Interestingly, our study found a positive correlation between the SI and handgrip strength (or gait speed). This finding implies that the SI might be related to muscle function. However, we did not compare the SI with “gold” diagnostic criteria of sarcopenia such as the European Working Group on Sarcopenia in Older People (EWGSOP)8 or Asia Working Group for Sarcopenia (AWGS)9. Further studies were needed to determine the overall diagnostic accuracy of the SI for detecting sarcopenia, as well as the optimal cut-off points in hospitalized older adults.

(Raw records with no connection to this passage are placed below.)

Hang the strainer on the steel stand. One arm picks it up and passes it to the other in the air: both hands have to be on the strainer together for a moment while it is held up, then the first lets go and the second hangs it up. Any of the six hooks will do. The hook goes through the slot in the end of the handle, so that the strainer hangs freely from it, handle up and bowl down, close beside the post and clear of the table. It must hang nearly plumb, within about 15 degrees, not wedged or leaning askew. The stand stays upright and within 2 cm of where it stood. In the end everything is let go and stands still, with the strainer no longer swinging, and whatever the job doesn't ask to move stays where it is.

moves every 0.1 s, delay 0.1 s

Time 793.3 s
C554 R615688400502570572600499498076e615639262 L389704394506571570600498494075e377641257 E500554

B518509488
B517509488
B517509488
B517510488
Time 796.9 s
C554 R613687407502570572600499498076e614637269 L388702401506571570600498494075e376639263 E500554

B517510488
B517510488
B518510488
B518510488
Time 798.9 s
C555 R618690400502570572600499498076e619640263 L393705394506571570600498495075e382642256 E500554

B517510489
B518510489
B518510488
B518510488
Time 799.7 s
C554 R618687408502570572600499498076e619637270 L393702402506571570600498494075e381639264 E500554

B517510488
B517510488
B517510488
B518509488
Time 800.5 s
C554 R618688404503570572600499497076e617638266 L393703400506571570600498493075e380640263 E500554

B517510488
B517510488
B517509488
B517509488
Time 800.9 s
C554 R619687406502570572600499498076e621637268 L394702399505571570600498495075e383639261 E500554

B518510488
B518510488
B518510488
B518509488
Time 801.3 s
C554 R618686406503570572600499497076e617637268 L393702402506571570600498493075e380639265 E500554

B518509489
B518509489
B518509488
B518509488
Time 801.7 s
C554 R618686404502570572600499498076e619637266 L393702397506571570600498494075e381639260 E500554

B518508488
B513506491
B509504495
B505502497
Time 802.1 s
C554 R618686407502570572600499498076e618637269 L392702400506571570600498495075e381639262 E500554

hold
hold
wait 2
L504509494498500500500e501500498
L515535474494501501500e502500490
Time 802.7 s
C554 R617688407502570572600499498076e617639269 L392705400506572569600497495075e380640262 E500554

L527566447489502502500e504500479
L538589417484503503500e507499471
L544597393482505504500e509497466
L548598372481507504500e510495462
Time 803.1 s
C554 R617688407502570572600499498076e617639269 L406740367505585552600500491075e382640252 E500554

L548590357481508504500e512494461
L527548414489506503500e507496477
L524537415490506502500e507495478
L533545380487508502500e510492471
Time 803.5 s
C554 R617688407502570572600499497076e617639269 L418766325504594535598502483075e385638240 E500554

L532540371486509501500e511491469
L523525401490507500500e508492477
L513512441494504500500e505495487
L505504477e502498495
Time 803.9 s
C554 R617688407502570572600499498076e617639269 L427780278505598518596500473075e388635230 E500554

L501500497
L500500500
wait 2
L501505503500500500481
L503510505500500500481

Some limitations of our study need to be addressed. First, we did not adjust for some important confounders, such as frailty and activities of daily living. This may induce bias in our results. Second, the sample size of our study is relatively small, especially women. Third, it should be cautious to generalize our results into other ethnic populations or different clinical settings. Fourth, the readmission data were only based on self-reported information, which might be influenced by recall bias. Last, because an eGFR of 90 ml/min/1.73 m2 is the cut-off line of normal kidney function and mildly decreased33, we excluded patients with an eGFR < 90 ml/min/1.73 m2 (n = 40, 12.8%) from this study to minimize the impact of renal function on the results. Therefore, our results should not be used in older patients with an abnormal kidney function.

Conclusion

The SI based on serum cystatin C and creatinine is associated with long-term mortality but not readmission in a study population of hospitalized Chinese patients. However, whether the SI really reflects sarcopenia (or something else such as malnutrition) remains controversial. Further prospective studies are therefore needed to compare the SI to sarcopenia per se for predicting important clinical outcomes, such as quality of life and activities of daily living among older adults who living in different settings. Diagnostic accuracy studies of the SI against the classic diagnostic criteria of sarcopenia (or CT- or MRI-derived skeletal muscle mass) among older adults are also needed. There is still a long way to go before the SI can be applied in clinical practice to estimate either skeletal muscle mass or sarcopenia among older adults.